Kolombia kemudian memastikan kemenangan lewat Jaminton Campaz pada menit ke 99. Gol itu berawal dari kerja keras Cucho Hernández di sisi kanan. Ia mengejar bola yang tampak hampir keluar, mengangkat umpan ke area berbahaya, lalu Campaz menyundul bola ke gawang Uzbekistan.

Gol ketiga tersebut menjadi pukulan terakhir bagi Uzbekistan. Skor 1 banding 3 mungkin terasa terlalu berat bila melihat perlawanan mereka pada babak kedua, tetapi sepak bola level dunia sering kali tidak memberi ruang untuk penyesalan. Kolombia menghukum setiap kelengahan dengan efisien.

Uzbekistan Punya Nyali, Tetapi Kurang Tajam

Uzbekistan memperlihatkan karakter yang cukup kuat. Mereka tidak runtuh setelah tertinggal, tidak takut berduel, dan mampu mencetak gol ke gawang tim yang lebih berpengalaman. Namun, ada beberapa bagian yang harus dibenahi bila ingin bersaing di laga berikutnya.

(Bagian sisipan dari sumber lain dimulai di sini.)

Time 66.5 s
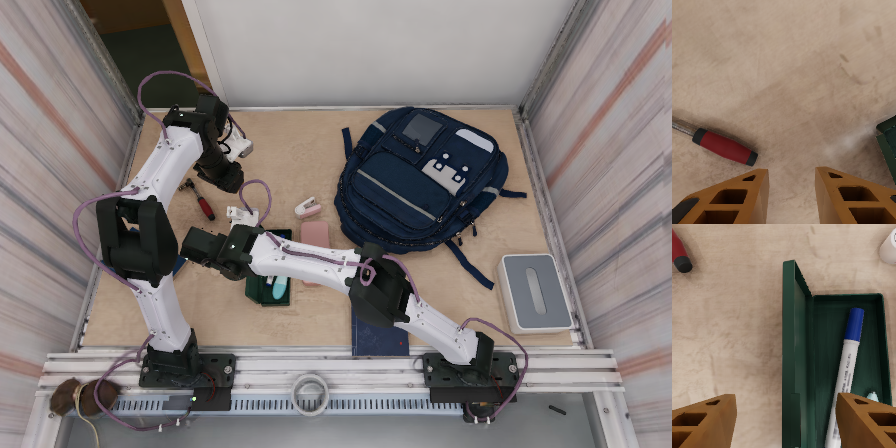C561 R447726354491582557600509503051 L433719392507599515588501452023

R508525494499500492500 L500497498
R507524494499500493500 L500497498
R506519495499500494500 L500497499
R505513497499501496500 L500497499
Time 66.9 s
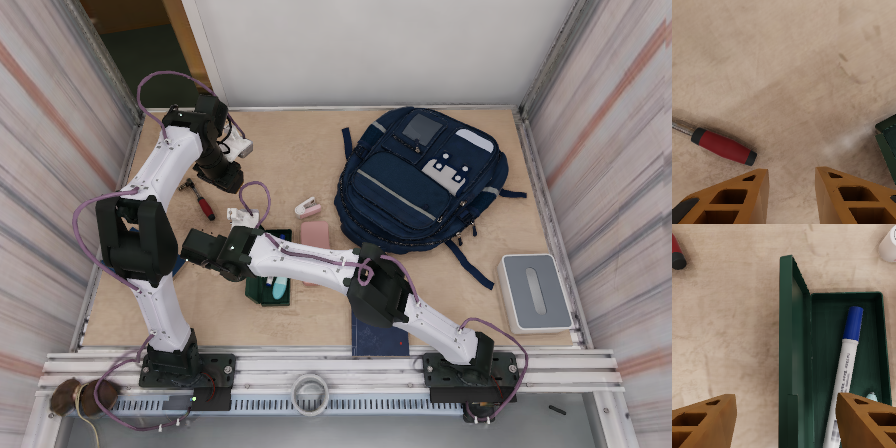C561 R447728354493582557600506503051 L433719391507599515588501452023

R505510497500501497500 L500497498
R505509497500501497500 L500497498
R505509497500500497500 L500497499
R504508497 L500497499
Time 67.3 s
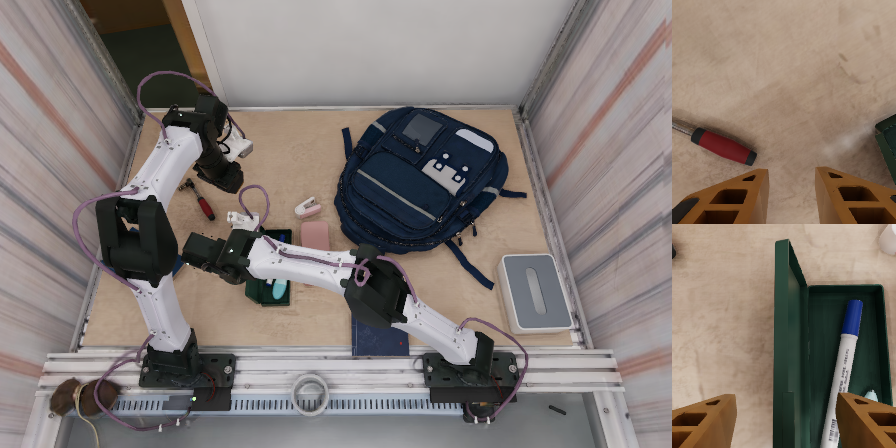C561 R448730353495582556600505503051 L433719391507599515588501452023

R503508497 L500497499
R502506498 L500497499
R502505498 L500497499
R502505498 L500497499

Pertama, Uzbekistan harus lebih rapi saat transisi bertahan. Gol kedua Kolombia muncul karena ruang terlalu mudah terbuka setelah mereka kehilangan bola. Kedua, kualitas umpan akhir masih harus meningkat. Beberapa serangan menjanjikan berakhir tanpa tembakan karena pilihan umpan tidak tepat.

Ketiga, Uzbekistan perlu memberi dukungan lebih dekat kepada Shomurodov. Sang penyerang sering bekerja sendirian melawan bek tengah Kolombia. Ketika ia mampu menahan bola, jarak rekan setim kadang terlalu jauh sehingga serangan kehilangan tenaga.

“Uzbekistan punya keberanian, tetapi keberanian saja belum cukup ketika lawan punya pemain yang bisa menyelesaikan laga dari setengah peluang.”

Kolombia Ambil Posisi Bagus di Grup K

Kemenangan ini membuat Kolombia memulai Grup K dengan posisi nyaman. Tiga poin dari laga pembuka memberi mereka modal penting sebelum menghadapi pertandingan berikutnya. Hasil imbang Portugal melawan Republik Demokratik Kongo juga membuat kemenangan Kolombia terasa makin bernilai di papan klasemen.

Bagi Uzbekistan, kekalahan ini bukan akhir dari perjalanan. Mereka masih memiliki laga berikutnya untuk memperbaiki posisi. Namun, laga melawan Kolombia sudah memberi gambaran tegas bahwa kesalahan kecil di turnamen ini bisa langsung berubah menjadi hukuman besar.

Colombia keluar dari Azteca dengan tiga gol, tiga poin, dan rasa percaya diri yang meningkat. Uzbekistan meninggalkan lapangan dengan kekalahan, tetapi juga membawa bukti bahwa mereka mampu memberi perlawanan. Pertanyaan berikutnya adalah apakah tim asuhan Cannavaro bisa mengubah keberanian itu menjadi poin saat menghadapi lawan berikutnya di Grup K.